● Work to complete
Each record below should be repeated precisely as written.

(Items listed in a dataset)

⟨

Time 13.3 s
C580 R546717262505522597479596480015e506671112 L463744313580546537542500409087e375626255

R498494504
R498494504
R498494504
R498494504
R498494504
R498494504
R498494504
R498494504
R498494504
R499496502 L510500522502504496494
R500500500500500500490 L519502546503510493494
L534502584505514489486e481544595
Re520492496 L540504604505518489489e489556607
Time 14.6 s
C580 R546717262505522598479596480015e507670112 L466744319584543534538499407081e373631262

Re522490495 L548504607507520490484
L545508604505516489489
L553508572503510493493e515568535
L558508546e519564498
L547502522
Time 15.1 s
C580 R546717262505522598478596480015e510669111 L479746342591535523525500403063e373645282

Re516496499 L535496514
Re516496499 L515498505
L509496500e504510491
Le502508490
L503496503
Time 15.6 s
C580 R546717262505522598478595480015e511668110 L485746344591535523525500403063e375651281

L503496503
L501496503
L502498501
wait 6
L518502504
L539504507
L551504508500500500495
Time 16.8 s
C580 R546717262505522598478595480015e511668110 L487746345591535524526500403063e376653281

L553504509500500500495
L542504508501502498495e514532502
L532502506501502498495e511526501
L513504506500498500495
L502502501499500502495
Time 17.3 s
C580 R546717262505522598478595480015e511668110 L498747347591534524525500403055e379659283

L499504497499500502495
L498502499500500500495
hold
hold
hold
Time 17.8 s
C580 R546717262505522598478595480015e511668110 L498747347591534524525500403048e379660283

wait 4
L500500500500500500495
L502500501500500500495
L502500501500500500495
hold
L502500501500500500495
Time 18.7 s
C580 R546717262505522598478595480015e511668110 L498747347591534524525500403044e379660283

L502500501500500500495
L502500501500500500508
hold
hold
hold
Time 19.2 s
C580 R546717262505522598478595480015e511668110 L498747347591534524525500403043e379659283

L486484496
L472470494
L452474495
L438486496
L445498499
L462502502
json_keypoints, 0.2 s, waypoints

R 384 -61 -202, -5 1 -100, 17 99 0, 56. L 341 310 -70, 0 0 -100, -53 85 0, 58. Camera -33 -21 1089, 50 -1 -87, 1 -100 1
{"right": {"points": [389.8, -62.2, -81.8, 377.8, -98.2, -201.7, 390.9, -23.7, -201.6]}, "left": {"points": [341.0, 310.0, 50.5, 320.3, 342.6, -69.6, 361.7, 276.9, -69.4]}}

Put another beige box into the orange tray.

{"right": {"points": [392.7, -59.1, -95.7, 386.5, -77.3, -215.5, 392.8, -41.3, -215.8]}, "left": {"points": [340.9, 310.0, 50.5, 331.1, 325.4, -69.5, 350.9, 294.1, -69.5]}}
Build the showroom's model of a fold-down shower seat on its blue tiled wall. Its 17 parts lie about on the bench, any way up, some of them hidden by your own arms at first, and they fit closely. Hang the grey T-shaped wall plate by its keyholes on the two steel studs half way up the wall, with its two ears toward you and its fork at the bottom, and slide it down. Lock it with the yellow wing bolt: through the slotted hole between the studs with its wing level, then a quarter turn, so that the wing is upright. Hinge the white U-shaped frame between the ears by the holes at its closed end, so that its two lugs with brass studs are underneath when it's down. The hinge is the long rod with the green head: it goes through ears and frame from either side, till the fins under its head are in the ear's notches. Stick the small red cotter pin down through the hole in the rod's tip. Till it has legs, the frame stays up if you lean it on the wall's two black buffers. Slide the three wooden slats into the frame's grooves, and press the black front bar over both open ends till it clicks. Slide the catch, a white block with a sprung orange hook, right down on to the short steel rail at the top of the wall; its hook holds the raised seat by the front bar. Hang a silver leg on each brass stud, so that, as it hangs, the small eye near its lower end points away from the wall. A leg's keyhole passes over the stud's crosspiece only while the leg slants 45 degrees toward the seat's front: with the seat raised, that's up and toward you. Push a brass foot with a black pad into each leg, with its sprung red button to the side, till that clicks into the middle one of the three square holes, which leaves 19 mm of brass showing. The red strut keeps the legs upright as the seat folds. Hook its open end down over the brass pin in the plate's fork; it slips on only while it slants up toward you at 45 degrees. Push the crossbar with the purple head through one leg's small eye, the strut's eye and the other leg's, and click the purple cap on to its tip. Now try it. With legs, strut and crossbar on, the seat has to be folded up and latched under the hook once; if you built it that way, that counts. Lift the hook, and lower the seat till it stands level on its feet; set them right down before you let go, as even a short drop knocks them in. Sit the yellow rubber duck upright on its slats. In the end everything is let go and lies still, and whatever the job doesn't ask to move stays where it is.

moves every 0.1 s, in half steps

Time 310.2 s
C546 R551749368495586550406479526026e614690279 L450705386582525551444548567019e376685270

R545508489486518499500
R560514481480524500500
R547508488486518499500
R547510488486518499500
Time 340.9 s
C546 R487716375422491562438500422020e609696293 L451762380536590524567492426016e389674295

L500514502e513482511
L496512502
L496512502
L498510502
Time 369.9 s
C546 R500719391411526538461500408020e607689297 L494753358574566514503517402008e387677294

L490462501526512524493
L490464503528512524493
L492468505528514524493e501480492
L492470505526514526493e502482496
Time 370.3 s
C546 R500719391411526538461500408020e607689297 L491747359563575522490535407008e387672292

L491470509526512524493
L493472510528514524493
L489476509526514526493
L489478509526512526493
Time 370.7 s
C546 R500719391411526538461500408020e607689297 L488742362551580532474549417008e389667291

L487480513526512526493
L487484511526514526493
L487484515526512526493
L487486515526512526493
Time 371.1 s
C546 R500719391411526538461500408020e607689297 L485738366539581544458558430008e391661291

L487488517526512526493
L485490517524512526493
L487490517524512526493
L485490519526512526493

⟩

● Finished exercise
Time 13.3 s
C580 R546717262505522597479596480015e506671112 L463744313580546537542500409087e375626255

R498494504
R498494504
R498494504
R498494504
R498494504
R498494504
R498494504
R498494504
R498494504
R499496502 L510500522502504496494
R500500500500500500490 L519502546503510493494
L534502584505514489486e481544595
Re520492496 L540504604505518489489e489556607
Time 14.6 s
C580 R546717262505522598479596480015e507670112 L466744319584543534538499407081e373631262

Re522490495 L548504607507520490484
L545508604505516489489
L553508572503510493493e515568535
L558508546e519564498
L547502522
Time 15.1 s
C580 R546717262505522598478596480015e510669111 L479746342591535523525500403063e373645282

Re516496499 L535496514
Re516496499 L515498505
L509496500e504510491
Le502508490
L503496503
Time 15.6 s
C580 R546717262505522598478595480015e511668110 L485746344591535523525500403063e375651281

L503496503
L501496503
L502498501
wait 6
L518502504
L539504507
L551504508500500500495
Time 16.8 s
C580 R546717262505522598478595480015e511668110 L487746345591535524526500403063e376653281

L553504509500500500495
L542504508501502498495e514532502
L532502506501502498495e511526501
L513504506500498500495
L502502501499500502495
Time 17.3 s
C580 R546717262505522598478595480015e511668110 L498747347591534524525500403055e379659283

L499504497499500502495
L498502499500500500495
hold
hold
hold
Time 17.8 s
C580 R546717262505522598478595480015e511668110 L498747347591534524525500403048e379660283

wait 4
L500500500500500500495
L502500501500500500495
L502500501500500500495
hold
L502500501500500500495
Time 18.7 s
C580 R546717262505522598478595480015e511668110 L498747347591534524525500403044e379660283

L502500501500500500495
L502500501500500500508
hold
hold
hold
Time 19.2 s
C580 R546717262505522598478595480015e511668110 L498747347591534524525500403043e379659283

L486484496
L472470494
L452474495
L438486496
L445498499
L462502502
json_keypoints, 0.2 s, waypoints

R 384 -61 -202, -5 1 -100, 17 99 0, 56. L 341 310 -70, 0 0 -100, -53 85 0, 58. Camera -33 -21 1089, 50 -1 -87, 1 -100 1
{"right": {"points": [389.8, -62.2, -81.8, 377.8, -98.2, -201.7, 390.9, -23.7, -201.6]}, "left": {"points": [341.0, 310.0, 50.5, 320.3, 342.6, -69.6, 361.7, 276.9, -69.4]}}

Put another beige box into the orange tray.

{"right": {"points": [392.7, -59.1, -95.7, 386.5, -77.3, -215.5, 392.8, -41.3, -215.8]}, "left": {"points": [340.9, 310.0, 50.5, 331.1, 325.4, -69.5, 350.9, 294.1, -69.5]}}
Build the showroom's model of a fold-down shower seat on its blue tiled wall. Its 17 parts lie about on the bench, any way up, some of them hidden by your own arms at first, and they fit closely. Hang the grey T-shaped wall plate by its keyholes on the two steel studs half way up the wall, with its two ears toward you and its fork at the bottom, and slide it down. Lock it with the yellow wing bolt: through the slotted hole between the studs with its wing level, then a quarter turn, so that the wing is upright. Hinge the white U-shaped frame between the ears by the holes at its closed end, so that its two lugs with brass studs are underneath when it's down. The hinge is the long rod with the green head: it goes through ears and frame from either side, till the fins under its head are in the ear's notches. Stick the small red cotter pin down through the hole in the rod's tip. Till it has legs, the frame stays up if you lean it on the wall's two black buffers. Slide the three wooden slats into the frame's grooves, and press the black front bar over both open ends till it clicks. Slide the catch, a white block with a sprung orange hook, right down on to the short steel rail at the top of the wall; its hook holds the raised seat by the front bar. Hang a silver leg on each brass stud, so that, as it hangs, the small eye near its lower end points away from the wall. A leg's keyhole passes over the stud's crosspiece only while the leg slants 45 degrees toward the seat's front: with the seat raised, that's up and toward you. Push a brass foot with a black pad into each leg, with its sprung red button to the side, till that clicks into the middle one of the three square holes, which leaves 19 mm of brass showing. The red strut keeps the legs upright as the seat folds. Hook its open end down over the brass pin in the plate's fork; it slips on only while it slants up toward you at 45 degrees. Push the crossbar with the purple head through one leg's small eye, the strut's eye and the other leg's, and click the purple cap on to its tip. Now try it. With legs, strut and crossbar on, the seat has to be folded up and latched under the hook once; if you built it that way, that counts. Lift the hook, and lower the seat till it stands level on its feet; set them right down before you let go, as even a short drop knocks them in. Sit the yellow rubber duck upright on its slats. In the end everything is let go and lies still, and whatever the job doesn't ask to move stays where it is.

moves every 0.1 s, in half steps

Time 310.2 s
C546 R551749368495586550406479526026e614690279 L450705386582525551444548567019e376685270

R545508489486518499500
R560514481480524500500
R547508488486518499500
R547510488486518499500
Time 340.9 s
C546 R487716375422491562438500422020e609696293 L451762380536590524567492426016e389674295

L500514502e513482511
L496512502
L496512502
L498510502
Time 369.9 s
C546 R500719391411526538461500408020e607689297 L494753358574566514503517402008e387677294

L490462501526512524493
L490464503528512524493
L492468505528514524493e501480492
L492470505526514526493e502482496
Time 370.3 s
C546 R500719391411526538461500408020e607689297 L491747359563575522490535407008e387672292

L491470509526512524493
L493472510528514524493
L489476509526514526493
L489478509526512526493
Time 370.7 s
C546 R500719391411526538461500408020e607689297 L488742362551580532474549417008e389667291

L487480513526512526493
L487484511526514526493
L487484515526512526493
L487486515526512526493
Time 371.1 s
C546 R500719391411526538461500408020e607689297 L485738366539581544458558430008e391661291

L487488517526512526493
L485490517524512526493
L487490517524512526493
L485490519526512526493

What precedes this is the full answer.